Lewandowski pokazał, co potrafi! Zadał dwa potężne ciosy Milanowi

FC Barcelona przegrała z Milanem po rzutach karnych w meczu towarzyskim rozegranym w USA. W podstawowym czasie gry był remis 2:2, a o pierwszej porażce drużyny Hansiego Flicka tego lata zdecydowała seria rzutów karnych. W niej nieobecny był Robert Lewandowski, który wcześniej popisał się jednak dubletem.

AC Milan potrzebował zaledwie kwadransa, żeby całkowicie zaskoczyć Barcelonę. Włosi objęli prowadzenie już w 10. minucie. Piłkę w polu karnym dostał Christian Pulisic, który wyłożył ją na pustą bramkę Luce Joviciowi.

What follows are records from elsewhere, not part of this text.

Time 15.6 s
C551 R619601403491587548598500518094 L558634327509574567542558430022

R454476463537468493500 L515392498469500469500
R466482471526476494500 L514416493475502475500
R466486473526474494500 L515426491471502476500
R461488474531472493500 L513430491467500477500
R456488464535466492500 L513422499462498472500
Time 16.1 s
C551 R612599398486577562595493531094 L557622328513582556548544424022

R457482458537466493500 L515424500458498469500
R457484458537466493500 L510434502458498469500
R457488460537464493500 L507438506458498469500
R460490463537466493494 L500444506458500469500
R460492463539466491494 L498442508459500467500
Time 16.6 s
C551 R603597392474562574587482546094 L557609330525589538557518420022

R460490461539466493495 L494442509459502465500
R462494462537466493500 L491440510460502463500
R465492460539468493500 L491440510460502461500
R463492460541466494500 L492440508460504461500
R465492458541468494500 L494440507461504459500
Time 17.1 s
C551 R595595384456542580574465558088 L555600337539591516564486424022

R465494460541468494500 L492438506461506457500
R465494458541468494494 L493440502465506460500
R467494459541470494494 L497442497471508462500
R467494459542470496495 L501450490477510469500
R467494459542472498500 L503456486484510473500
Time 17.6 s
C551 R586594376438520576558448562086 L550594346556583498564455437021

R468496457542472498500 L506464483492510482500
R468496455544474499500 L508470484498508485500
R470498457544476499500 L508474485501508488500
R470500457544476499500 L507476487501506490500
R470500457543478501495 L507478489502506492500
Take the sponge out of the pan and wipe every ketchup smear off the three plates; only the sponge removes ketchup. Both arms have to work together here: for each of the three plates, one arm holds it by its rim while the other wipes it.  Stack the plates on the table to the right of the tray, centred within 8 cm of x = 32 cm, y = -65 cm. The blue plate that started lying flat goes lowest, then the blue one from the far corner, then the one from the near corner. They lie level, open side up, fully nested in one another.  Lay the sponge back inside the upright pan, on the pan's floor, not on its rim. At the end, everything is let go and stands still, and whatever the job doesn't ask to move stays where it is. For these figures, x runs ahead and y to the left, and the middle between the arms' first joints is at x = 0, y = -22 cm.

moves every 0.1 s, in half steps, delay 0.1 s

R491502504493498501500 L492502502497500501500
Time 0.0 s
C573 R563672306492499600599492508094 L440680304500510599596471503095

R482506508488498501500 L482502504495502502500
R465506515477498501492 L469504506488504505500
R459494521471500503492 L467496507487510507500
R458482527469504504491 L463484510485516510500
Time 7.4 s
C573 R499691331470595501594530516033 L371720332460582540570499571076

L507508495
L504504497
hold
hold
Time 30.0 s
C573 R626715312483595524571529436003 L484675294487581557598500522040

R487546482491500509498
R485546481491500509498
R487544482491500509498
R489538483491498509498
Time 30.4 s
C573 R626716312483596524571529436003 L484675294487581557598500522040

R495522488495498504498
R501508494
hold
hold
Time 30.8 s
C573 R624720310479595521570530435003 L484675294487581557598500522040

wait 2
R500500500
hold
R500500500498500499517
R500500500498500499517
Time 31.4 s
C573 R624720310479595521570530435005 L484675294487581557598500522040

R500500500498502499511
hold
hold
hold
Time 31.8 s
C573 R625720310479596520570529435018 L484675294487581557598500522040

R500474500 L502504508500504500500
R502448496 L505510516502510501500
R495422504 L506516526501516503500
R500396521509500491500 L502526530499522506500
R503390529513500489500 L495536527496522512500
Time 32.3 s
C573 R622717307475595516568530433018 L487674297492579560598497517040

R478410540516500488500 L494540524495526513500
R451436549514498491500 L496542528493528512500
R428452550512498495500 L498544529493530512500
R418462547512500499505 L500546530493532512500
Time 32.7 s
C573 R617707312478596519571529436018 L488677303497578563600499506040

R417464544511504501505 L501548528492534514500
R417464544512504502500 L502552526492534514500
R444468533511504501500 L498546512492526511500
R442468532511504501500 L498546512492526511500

Zobacz wideo Nowa rzeczywistość Probierza. Garnitury, zegarki, ranking najprzystojniejszych selekcjonerów

Minęło raptem pięć minut i Milan prowadził już 2:0. Tym razem Pulisic dostał podanie na lewej stronie od Rafaela Leao. Amerykanin popędził sam, wpadł w pole karne i oddał niespodziewany strzał z ostrego kąta, który kompletnie zaskoczył Marca-Andre ter Stegena.

I wtedy do roboty wziął się Robert Lewandowski. W 22. minucie do kapitana reprezentacji Polski podawał Raphinha. Lewandowski otrzymał piłkę na linii pola karnego, spojrzał, jak ustawiony jest Lorenzo Torriani i precyzyjnym strzałem zdobył bramkę kontaktową.

13 minut po przerwie był już remis. Kapitalne, prostopadłe podanie otrzymał Pau Victor, który wpadł w pole karne Milanu. 22-letni zawodnik Barcelony zagrał w swoją lewą stronę, wykładając Lewandowskiemu piłkę na pustą bramkę.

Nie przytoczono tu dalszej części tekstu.